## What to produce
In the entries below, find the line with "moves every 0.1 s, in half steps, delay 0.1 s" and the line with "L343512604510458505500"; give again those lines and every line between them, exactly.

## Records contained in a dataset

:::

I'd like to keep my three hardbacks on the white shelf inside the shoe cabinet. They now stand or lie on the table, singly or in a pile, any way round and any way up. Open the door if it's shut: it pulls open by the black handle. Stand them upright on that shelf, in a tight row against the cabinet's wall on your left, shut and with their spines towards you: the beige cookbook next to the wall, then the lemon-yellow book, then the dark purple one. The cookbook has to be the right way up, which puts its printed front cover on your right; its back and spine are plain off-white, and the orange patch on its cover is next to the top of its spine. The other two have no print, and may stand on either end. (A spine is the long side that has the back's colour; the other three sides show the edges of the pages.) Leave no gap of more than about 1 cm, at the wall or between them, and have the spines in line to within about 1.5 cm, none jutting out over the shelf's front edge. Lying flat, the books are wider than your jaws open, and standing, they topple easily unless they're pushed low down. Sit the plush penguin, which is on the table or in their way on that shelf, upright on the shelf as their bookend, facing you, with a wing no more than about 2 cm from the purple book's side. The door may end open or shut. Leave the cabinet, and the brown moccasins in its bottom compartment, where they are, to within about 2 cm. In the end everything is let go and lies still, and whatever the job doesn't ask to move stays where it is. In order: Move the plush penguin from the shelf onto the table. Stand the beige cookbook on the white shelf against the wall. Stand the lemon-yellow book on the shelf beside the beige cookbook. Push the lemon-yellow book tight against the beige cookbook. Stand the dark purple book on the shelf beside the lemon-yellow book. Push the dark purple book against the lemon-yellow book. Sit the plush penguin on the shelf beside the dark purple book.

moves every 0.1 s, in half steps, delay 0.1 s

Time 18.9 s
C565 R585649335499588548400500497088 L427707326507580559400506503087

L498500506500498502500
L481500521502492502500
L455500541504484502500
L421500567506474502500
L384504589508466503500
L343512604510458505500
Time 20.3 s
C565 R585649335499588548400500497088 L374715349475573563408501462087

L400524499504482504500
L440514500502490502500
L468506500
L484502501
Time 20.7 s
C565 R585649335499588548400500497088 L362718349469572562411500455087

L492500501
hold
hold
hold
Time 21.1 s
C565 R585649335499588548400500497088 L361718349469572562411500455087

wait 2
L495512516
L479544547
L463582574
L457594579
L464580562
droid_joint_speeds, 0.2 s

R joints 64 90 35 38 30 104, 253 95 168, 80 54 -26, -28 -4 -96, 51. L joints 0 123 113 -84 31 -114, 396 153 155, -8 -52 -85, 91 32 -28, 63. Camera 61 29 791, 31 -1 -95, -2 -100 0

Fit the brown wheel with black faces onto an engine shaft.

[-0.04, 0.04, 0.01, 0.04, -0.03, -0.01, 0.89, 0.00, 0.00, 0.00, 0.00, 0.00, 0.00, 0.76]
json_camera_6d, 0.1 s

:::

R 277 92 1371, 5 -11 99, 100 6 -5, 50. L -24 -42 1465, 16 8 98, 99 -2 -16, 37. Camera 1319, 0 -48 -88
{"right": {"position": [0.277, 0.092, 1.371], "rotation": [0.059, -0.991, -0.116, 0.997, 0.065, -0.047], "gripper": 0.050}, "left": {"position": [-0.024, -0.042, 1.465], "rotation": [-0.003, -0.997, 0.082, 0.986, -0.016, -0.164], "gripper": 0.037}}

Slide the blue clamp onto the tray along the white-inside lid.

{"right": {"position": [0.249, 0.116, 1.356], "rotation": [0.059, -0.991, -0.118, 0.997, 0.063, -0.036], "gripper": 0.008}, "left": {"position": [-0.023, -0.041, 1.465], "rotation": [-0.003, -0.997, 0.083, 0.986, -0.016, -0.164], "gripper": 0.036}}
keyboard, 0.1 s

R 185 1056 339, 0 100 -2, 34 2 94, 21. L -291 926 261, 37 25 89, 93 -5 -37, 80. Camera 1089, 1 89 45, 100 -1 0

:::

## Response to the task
moves every 0.1 s, in half steps, delay 0.1 s

Time 18.9 s
C565 R585649335499588548400500497088 L427707326507580559400506503087

L498500506500498502500
L481500521502492502500
L455500541504484502500
L421500567506474502500
L384504589508466503500
L343512604510458505500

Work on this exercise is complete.